Analysis of temporal gene expression during Bacillus subtilis spore germination and outgrowth

Abstract

Bacillus subtilis forms dormant spores upon nutrient depletion. Under favorable environmental conditions, the spore breaks its dormancy and resumes growth in a process called spore germination and outgrowth. To elucidate the physiological processes that occur during the transition of the dormant spore to an actively growing vegetative cell, we studied this process in a time-dependent manner by a combination of microscopy, analysis of extracellular metabolites, and a genome-wide analysis of transcription. The results indicate the presence of abundant levels of late sporulation transcripts in dormant spores.
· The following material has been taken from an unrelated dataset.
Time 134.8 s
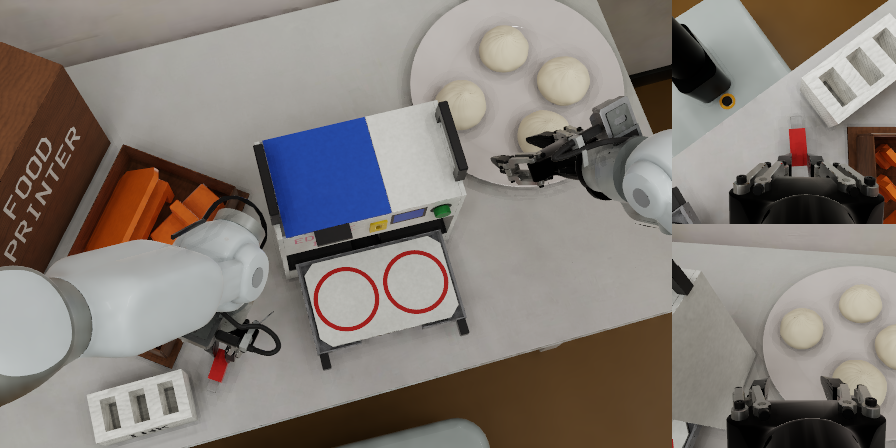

In addition, the results suggest the existence of a complex and well-regulated spore outgrowth program, involving the temporal expression of at least 30% of the B. subtilis genome.

FIG. 1.

Spore germination and outgrowth. (A) After the addition of Bacillus subtilis spores to prewarmed germination medium (see Materials and Methods), germination and outgrowth were monitored by measuring changes in the optical density at 600 nm (OD₆₀₀) (○). In addition, the release of dipicolinic acid (DPA) (▴) was monitored as a measure for the efficiency of spore germination. (B) Extracellular glucose, pyruvate, and acetate levels were monitored during germination and outgrowth. The switch from an endogenous metabolism to the use of extracellular metabolites was indicated by the decrease of the glucose concentration and increase of the acetate concentration in the medium. Pyruvate levels were found to decrease rapidly late in outgrowth. (C) Morphological changes during spore germination and outgrowth were investigated by microscopic analysis. Cells harvested at various time points during germination and outgrowth were fixed and monitored by phase-contrast microscopy (top row) and fluorescence microscopy following DNA DAPI (4′,6′-diamidino-2-phenylindole) straining (bottom row).

FIG. 2.

Gene expression profiles during spore germination and outgrowth. By K-means clustering, genes were grouped in 12 clusters according to their gene expression pattern. Plotted is the mean log₂ ratio of the individual genes in the 12 K-means clusters (I to XII) at the various time points (minutes into outgrowth) over the average value. Indicated by the bars are the standard deviations of the individual genes in the 12 K-means clusters.

FIG. 3.

Comparison of microarray signal intensity levels of genes of the sigma G regulon during late sporulation, derived from reference , and those found in dormant spores. The scatter plot shows the microarray signal intensity values of late-sporulation transcripts of the prespore after 6.5 h of sporulation and the microarray signal intensity derived from the spore transcripts. Indicated are the early (•) and late (○) subclasses of σ^G, expressed at relatively early and late stages, respectively, of prespore gene expression.

FIG. 4.

Analysis of overrepresented gene ontology (GO) groups during germination and outgrowth. Significantly overrepresented gene ontology groups are indicated in black.

FIG. 5.

Hierarchic clustering of transcriptional profiles of genes associated with cell division, cell wall functions, and membrane biosynthesis (left) and DNA replication/repair (right). Rows represent time points from 0 to 100 min. Red and green indicate genes that are induced and repressed, respectively.